TapChecker: A Lightweight SMT-Based Conflict Analysis for Trigger-Action Programming

Trigger-action programming (TAP) is a new programming paradigm enabling end-users to customize their smart devices by defining simple trigger-action rules. While it offers appealing convenience to end-users, TAP renders devices vulnerable to operation chaos and security risk resulting from potential defects in the rules. Verifying TAP rules defined by end-users is thereby necessary to detect such vulnerabilities at the early stage. However, such rules are difficult to analyze because their executions are often device-specific and environment-driven. Existing approaches require modeling them with their host devices and running environments, which is labor-consuming and hard to be automated. Moreover, the composition of devices causes state explosion, rendering the conflict analysis time-consuming. In this article, we first build a large corpus of TAP rules developed by end-users. Analyzing this corpus results in six types of conflicts and reveals that nearly 90% of end-users made conflicts in their customized rules, and on average, 3.7 rules contain a conflict, which concurs with the necessity of developing practical conflict analysis techniques. Empirical analysis motivates us to propose a lightweight SMT-based approach for conflict analysis from a programmatic perspective.

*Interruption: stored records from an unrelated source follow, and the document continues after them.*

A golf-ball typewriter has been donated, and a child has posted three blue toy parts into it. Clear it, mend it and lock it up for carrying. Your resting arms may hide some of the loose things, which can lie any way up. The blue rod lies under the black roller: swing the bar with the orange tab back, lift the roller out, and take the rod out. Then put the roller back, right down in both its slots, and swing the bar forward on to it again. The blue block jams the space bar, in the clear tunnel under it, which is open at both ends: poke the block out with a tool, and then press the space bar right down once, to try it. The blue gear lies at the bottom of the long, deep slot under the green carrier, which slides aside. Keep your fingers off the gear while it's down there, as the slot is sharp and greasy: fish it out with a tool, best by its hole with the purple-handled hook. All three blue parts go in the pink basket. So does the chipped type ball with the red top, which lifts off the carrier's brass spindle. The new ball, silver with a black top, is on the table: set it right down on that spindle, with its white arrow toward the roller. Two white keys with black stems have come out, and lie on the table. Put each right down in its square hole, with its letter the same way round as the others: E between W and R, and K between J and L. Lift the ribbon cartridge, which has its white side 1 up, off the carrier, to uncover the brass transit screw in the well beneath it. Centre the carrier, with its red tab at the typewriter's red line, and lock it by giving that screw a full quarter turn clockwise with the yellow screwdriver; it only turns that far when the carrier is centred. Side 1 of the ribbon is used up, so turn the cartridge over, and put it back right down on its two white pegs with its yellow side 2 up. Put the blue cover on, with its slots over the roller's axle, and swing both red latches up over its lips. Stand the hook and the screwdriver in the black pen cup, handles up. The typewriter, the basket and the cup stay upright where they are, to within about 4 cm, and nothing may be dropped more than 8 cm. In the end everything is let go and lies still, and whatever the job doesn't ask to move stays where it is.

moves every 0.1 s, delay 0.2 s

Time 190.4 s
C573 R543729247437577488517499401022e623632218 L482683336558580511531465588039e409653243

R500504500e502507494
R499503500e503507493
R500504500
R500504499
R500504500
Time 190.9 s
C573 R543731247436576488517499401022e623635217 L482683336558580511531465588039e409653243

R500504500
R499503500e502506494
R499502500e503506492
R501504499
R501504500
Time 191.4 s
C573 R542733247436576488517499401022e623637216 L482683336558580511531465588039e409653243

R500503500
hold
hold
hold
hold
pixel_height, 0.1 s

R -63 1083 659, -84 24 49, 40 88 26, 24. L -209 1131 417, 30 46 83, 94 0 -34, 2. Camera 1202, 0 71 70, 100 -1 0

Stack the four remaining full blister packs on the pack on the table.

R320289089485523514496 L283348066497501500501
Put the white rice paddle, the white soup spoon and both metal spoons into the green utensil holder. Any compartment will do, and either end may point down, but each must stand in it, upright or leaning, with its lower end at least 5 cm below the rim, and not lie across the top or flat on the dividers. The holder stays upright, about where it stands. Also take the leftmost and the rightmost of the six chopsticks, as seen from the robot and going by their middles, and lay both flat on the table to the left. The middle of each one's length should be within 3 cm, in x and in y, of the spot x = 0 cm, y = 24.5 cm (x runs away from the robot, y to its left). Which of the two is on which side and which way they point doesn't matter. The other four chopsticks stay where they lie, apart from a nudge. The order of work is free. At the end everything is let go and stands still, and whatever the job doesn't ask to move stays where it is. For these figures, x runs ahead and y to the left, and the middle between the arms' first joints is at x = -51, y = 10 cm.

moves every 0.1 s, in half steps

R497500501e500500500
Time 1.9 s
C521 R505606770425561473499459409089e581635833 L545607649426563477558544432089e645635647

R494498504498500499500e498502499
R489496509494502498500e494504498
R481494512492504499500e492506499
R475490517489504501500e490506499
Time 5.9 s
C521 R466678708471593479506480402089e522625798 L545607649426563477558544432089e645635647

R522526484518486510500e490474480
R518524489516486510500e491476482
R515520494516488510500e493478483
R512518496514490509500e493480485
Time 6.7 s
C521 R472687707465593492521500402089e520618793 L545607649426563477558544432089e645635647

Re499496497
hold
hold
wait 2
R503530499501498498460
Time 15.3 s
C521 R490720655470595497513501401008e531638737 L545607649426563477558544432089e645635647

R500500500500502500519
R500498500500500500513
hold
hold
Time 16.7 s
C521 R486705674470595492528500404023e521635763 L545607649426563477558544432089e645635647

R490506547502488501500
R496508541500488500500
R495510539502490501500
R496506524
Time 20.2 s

Compared to the existing approaches, our approach does not require modeling devices; thus, it could be fully automatic and flexible in efficiently detecting various types of conflicts. We implement the approach in a tool TapChecker. We analyze 12 514 TAP rules collected from real-world TAP platforms (10 535) and laboratory experiments (1979). Experimental results show that our approach outperforms the state-of-the-art tool regarding the number of detected conflicts and efficiency.